Cancellation by Supplier

  • The Supplier may cancel any Order to which these terms and conditions apply at any time before payment of the Price in full is made by the Customer by giving written notice to the Customer. On giving such notice the Supplier shall repay to the Customer any deposit or sum advanced in respect of the Price. The Supplier shall not be liable for any loss and damage whatsoever arising from such cancellation.
  • Without prejudice to the Supplier’s other remedies at law, the Supplier shall be entitled to cancel all or any part of any Order of the Customer which remains unfulfilled and all amounts owing to the Supplier shall, whether or not due for payment, become immediately payable in the event that:
    • Any money payable to the Supplier becomes overdue for payment; or
    • The Customer becomes insolvent, convenes a meeting with its creditors or proposes or enters into an arrangement with creditors, or makes an assignment for the benefit of its creditors; or
    • A receiver, manager, liquidator (provisional or otherwise) or similar person is appointed in respect of the Customer or any asset of the Customer.

Cancellation by Customer

  • The Customer may cancel any Order by providing no less than twenty-four (24) hours’ notice to the Supplier before the Services were due to be performed.
  • In the event that the Customer cancels the Order, the Customer shall be liable for loss and damage suffered by the Supplier; but limited to:
    • The Price of the Order; or
    • Any costs or expenses incurred by the Supplier, including the cost of purchasing the Goods from a third party to meet the Customer’s Order.
  • The Customer shall be entitled to a partial refund on orders that have begun processing but have not gone to press.
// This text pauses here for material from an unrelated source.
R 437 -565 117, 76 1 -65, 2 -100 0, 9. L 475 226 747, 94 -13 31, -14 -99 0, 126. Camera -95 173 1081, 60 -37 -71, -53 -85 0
A refund will be given for the portion of the work that the Supplier has not yet completed and a $30.00 processing fee shall apply in respect of same.
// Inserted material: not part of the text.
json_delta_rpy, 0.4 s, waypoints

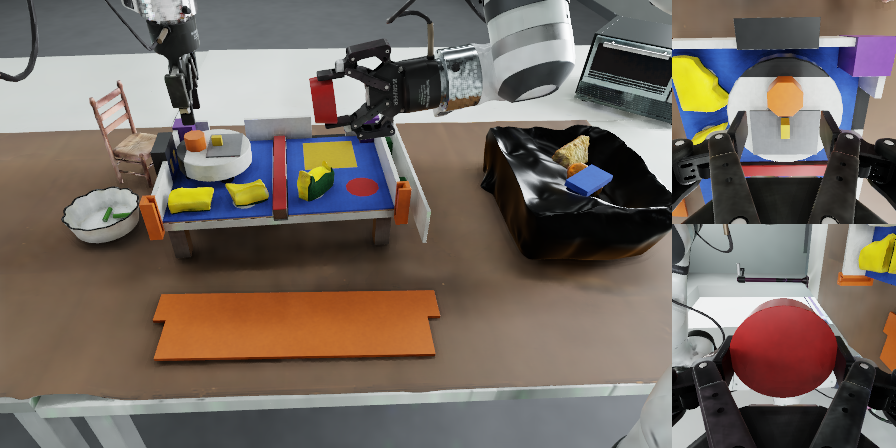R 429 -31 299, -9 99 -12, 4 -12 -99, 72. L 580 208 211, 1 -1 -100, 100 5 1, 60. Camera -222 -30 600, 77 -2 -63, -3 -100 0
  • The Supplier may retain any deposit or other sum paid by the Customer in respect of the Price of the Order and offset such sum or deposit in satisfaction or partial satisfaction of any loss and damage suffered by the Supplier as a result of the Customer’s cancellation of the Order.
  • For Orders which have already gone to press, no refunds shall be given.
  1. RETENTION OF TITLE FOR GOODS
    • Legal and equitable title in the Goods shall remain with the Supplier pending full payment of the Price of the Goods to the Supplier; and the Customer warrants that it:
      • Holds the Goods as Bailee for the Supplier and shall return the Goods to the Supplier if so requested;
      • Is responsible for the Goods and is liable to compensate the Supplier for all loss or damage sustained to the Goods whilst they are in the Customer’s possession;
      • Will maintain insurance in respect of the full replacement value of the Goods;
      • Will store the Goods separately and in such a manner that the Goods are clearly identifiable as the property of the Supplier;
      • Will not allow any person to have or acquire security interest in the Goods whilst the Goods are in the Customer’s possession.
    • The Customer may sell and/or use the Goods in the ordinary course of business.
    • If the Goods are sold by the Customer before the Customer has paid the Price in full to the Supplier, the Customer shall hold the proceeds of sale in a separate identifiable account on trust for the Supplier and promptly account the Supplier for any such proceeds.
    • Notwithstanding the provisions above, the Supplier shall be entitled to issue legal proceedings to recover the Price of the Goods.
  2. ENTIRE AGREEMENT
    • The agreement as defined herein constitutes the whole agreement between the Customer and the Supplier.
    • The agreement is deemed to be made in the State of Victoria and all disputes hereunder shall be determined by the appropriate courts of Victoria.
    • All prior discussions and negotiations are merged within this document and the Supplier expressly waives all prior representations made by it or on its behalf that are in conflict with any clauses in this document in any way.
    • Nothing in these terms and conditions is intended to have the effect of contravening any applicable provisions of the Competition and Consumer Act 2010 (Cth) or the Fair Trading Acts in each of the States and Territories of Australia.